Rule One: Avoid human interactions at all costs.  That's what I learned from my parents today.  God dammit, I hate them so much.  I guess they've gotten the best of me is all.  I suppose I'm tired with everything.  That would explain why I dropped out of college and broke up with Kjell.  He proposed, and I said I wouldn't be able to spend the rest of my life with him.  Oh well, that's life; it wasn't his fault anyway.  I was just bored.  I'll never forget what he looked like though.  He towered over me, pale and thin, but I loved him.  Every time I stared into his eyes, I would see icy blue spears- the type of eyes that most girls would shudder at the sight of.  His eyes weren't angelic blue- no; they were icy spikes that bored through peoples' souls.  Maybe thats why I loved him so much.  I was the only one who wasn't afraid of him.  His gorgeous, piercing eyes were nowhere near as scary as his accent.  Im not sure where hes from... somewhere Scandinavian.  He was four inches taller than me at 6'1" and would've done anything for me despite how weak he was at only 142 pounds.  After I broke up with him, I couldn't stand seeing him around campus, so I dropped college and went home to my parents.
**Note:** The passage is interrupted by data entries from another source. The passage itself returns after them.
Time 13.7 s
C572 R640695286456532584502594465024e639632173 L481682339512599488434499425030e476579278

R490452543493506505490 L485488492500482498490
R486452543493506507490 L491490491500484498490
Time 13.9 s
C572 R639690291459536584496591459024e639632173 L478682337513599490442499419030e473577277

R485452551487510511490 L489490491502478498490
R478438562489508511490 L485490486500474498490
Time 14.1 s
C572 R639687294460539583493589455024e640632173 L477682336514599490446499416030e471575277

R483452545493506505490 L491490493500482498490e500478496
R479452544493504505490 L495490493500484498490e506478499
I stared at their door a long time before I had the courage to ring the bell.  Its a huge white wooden door.  Towering over me at eleven feet tall, I remain the only one in my family strong enough to open it quickly and with one hand.  I would use the silver knocker, but they tell me it would scratch the door.  That's what I hate about them.  They spend money on unnecessary things just because they can.  The most annoying quality of the door though is that there's a knot in the wood just below the doorknob.  If you're tall enough, you wouldnt be able to see the knot, but its there.  A flawless white door complete with sterling silver doorknob and knocker, and despite the perfectionists they may be, theres a damned knot in the wood.  Smooth vertical white grains of wood rudely interrupted by a black hole.  Jesus Christ! I dont care if its a four and a half million-dollar home; I just want to move so I can have a door that doesnt have a knot!  Which reminds me- Rule 2: If you have the ability to do something good for yourself, do it.  Well I told my parents my story, but they didnt understand.  If you talk to humans, theyll say stupid human things.  They said either go to a psychiatrist or figure out how to solve my problems.  Thats why Im writing here now- I got a journal to record my thoughts.  Rule 3: Psychiatrists are shit.  You will never need one in your life.
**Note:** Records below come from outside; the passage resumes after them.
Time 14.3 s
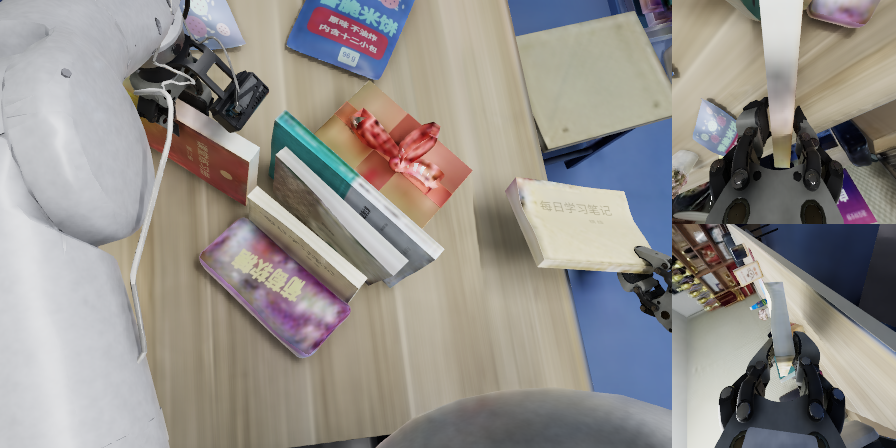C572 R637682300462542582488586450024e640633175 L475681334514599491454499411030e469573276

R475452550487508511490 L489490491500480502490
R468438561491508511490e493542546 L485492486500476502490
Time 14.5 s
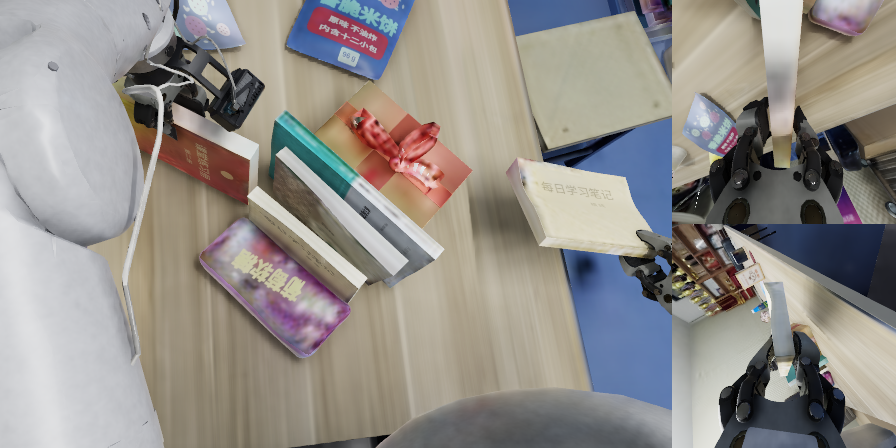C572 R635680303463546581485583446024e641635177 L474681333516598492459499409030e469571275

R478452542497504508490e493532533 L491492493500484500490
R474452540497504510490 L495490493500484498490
Well, Im not sure what to write to a journal.  I guess Ill start by saying hello.  My parents named me Tiffany Elaine Brown.  I would like to tell you that my friends call me Tyler, but I dont have any friends.  The first thing I did when I bought this journal was decorate it.  It started out brown, unfinished leather.  I got bored with that pretty quickly.  The spiral binding is adorned with jewelry that Kjell gave me, including the engagement ring.  My God its beautiful.  Some might say gaudy, others tacky, but I say beautiful.  Its made of diamond.  Nothing else.  From throwing the damn journal around it got sort of tattered at the edges.  As if staples could fix that Oh well, it added an industrial flair to the journal.  My preferred name, Tyler, is on the cover.  I made it out of everything I guess.  The T is made out of a wooden crucifix with the top and part of Jesus head cut off.  The y is made out of feathers from a bird that my cat killed.  Despite the fact that the feathers are a little bloody and disheveled, cardinal feathers are really quite pretty.  The l, e, and r are made out of trinkets and junk that I found on the beach.  I love the beach so much.  Its the only thing I have left.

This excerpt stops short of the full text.